The payoff from Confessing right away (after which both players Confess always) is:

\[ -1 + -3 \times (g + g^2 + g^3 + ... ) \]

Formula for a geometric series (where $0<g<1$): $g + g^2 + g^3 + g^4 ... = g/(1-g)$

The standard derivation of this is pretty neat; if you are not familiar, the Khan Academy (as usual) presents a pretty good explanation of this HERE

This formula is an important one in Economics (and beyond), particularly for discounting a constant stream of payoffs, e.g., stock dividends

Thus cooperation in a single period is ‘weakly preferred’ (at least as good) if

\[(-2) \times (1 + g + g^2 + g^3 +... ) \geq (-1) + -3 \times (g + g^2 + g^3 + ...)\]

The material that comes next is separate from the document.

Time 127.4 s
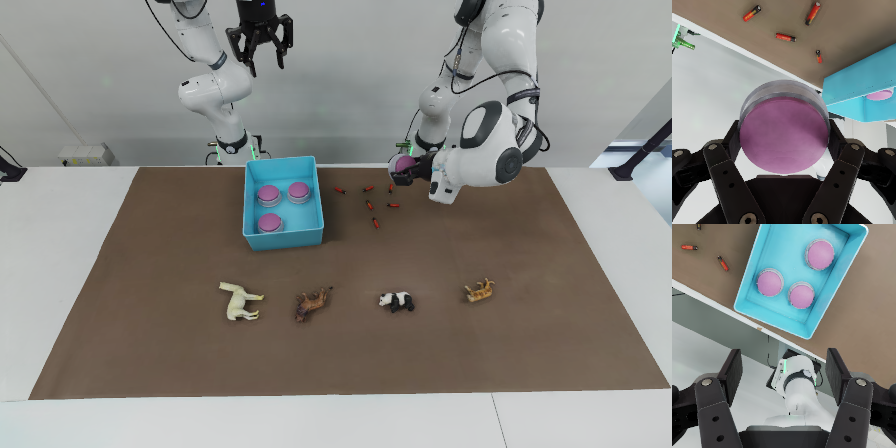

\[g + g^2 + g^3 + ... \geq 1\]*

* Intuition for the second formula: left side is loss of future payoffs (-3 vs -2 forever from next period).

The right side is gain in that period (get -1 rather than -2))

\[g/(1-g) \geq 1\]

\[g \geq \frac{1}{2}\]

So, cooperation can be sustained as long as the probability of play continuing is high enough; here, above 1/2.

Just because it can be sustained doesn’t mean it will be; there are other Subgame-Perfect Nash equilibria, including ‘always confess’.
This setup is directly applied to the case of ‘a cartel’ of firms tacitly or overtly colluding to sustain high prices!

7.3 Extensive games (formal, following O-R)

Introducing ‘histories’ (O-R), considering the figure above:

We refer to each sequence of actions as a history. In [the entry game] there are five histories. The initial node [red square] represents the null history: no action has yet been chosen.

The node shown by a small [blue] disk represents the history (In).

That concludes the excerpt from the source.